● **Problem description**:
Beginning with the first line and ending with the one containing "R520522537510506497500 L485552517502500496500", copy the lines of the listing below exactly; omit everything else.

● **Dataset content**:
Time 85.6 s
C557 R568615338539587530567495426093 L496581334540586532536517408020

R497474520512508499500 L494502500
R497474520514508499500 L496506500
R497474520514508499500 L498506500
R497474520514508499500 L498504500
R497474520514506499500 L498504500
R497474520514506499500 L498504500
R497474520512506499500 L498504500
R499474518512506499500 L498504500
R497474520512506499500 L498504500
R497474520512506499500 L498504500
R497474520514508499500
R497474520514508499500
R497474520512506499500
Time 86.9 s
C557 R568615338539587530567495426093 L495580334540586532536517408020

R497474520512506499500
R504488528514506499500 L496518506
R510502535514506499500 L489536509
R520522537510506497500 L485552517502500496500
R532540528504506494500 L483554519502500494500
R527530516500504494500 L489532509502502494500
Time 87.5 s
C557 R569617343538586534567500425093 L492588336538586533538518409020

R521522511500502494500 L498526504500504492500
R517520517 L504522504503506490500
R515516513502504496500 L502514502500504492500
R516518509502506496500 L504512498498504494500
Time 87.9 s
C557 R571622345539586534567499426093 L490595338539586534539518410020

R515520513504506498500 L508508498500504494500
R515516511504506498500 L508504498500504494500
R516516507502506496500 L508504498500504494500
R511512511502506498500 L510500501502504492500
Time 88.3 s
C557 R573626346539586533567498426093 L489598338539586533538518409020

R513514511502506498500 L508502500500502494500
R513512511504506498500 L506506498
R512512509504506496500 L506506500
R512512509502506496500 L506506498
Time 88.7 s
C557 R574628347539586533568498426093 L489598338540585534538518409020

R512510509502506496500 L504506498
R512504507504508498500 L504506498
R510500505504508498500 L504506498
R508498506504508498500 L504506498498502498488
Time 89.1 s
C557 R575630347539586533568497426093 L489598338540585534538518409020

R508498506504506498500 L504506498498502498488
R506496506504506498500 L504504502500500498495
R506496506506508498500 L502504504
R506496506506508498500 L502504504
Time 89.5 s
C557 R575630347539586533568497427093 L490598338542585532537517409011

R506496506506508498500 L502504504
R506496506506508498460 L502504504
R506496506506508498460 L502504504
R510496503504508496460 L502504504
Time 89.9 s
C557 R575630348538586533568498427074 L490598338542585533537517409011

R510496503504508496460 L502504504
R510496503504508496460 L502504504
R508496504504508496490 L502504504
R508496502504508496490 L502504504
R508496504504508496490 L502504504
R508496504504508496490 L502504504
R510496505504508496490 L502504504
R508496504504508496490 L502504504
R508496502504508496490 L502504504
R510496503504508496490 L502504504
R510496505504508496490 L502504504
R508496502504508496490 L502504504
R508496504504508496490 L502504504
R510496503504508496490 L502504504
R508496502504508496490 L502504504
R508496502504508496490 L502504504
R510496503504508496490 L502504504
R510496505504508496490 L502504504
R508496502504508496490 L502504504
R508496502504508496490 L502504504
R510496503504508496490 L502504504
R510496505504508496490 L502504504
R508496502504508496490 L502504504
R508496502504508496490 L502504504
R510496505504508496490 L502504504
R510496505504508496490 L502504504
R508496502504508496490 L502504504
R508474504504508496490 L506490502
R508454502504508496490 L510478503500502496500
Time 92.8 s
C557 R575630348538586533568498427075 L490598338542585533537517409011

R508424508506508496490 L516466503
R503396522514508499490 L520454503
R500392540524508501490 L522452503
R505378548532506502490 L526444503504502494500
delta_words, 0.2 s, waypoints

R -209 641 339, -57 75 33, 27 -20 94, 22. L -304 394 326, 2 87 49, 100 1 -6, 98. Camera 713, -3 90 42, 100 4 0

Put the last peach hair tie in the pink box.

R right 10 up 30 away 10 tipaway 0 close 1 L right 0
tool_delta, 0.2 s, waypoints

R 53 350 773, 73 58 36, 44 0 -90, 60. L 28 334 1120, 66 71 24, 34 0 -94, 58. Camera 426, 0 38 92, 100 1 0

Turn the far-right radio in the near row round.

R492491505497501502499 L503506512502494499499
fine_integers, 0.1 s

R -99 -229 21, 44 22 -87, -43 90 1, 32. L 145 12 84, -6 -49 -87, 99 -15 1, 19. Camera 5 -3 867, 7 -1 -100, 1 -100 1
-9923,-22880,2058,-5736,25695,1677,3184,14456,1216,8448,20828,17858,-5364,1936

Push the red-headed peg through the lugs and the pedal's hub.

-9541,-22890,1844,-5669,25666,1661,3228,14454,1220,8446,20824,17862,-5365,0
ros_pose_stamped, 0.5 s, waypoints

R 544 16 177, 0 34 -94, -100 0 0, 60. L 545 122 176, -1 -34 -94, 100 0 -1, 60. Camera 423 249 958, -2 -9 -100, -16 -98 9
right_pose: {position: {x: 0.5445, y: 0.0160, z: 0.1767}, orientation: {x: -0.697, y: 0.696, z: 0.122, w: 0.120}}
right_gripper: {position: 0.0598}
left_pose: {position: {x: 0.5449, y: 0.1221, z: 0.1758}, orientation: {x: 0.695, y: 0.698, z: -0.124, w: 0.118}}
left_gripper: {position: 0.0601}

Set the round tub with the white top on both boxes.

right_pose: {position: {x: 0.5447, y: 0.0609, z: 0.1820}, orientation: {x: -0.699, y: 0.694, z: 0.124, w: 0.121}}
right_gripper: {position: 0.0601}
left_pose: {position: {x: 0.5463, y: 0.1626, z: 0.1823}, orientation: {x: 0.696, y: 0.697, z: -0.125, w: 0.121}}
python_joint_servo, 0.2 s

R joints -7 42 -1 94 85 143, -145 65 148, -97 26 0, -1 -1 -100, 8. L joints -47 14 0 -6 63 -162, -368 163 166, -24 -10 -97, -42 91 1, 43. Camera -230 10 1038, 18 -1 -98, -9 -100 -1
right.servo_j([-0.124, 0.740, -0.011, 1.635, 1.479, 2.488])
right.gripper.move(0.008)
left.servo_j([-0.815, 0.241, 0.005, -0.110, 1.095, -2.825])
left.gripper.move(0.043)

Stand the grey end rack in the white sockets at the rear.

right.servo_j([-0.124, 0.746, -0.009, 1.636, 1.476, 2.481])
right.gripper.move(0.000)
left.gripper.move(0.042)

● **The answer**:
Time 85.6 s
C557 R568615338539587530567495426093 L496581334540586532536517408020

R497474520512508499500 L494502500
R497474520514508499500 L496506500
R497474520514508499500 L498506500
R497474520514508499500 L498504500
R497474520514506499500 L498504500
R497474520514506499500 L498504500
R497474520512506499500 L498504500
R499474518512506499500 L498504500
R497474520512506499500 L498504500
R497474520512506499500 L498504500
R497474520514508499500
R497474520514508499500
R497474520512506499500
Time 86.9 s
C557 R568615338539587530567495426093 L495580334540586532536517408020

R497474520512506499500
R504488528514506499500 L496518506
R510502535514506499500 L489536509
R520522537510506497500 L485552517502500496500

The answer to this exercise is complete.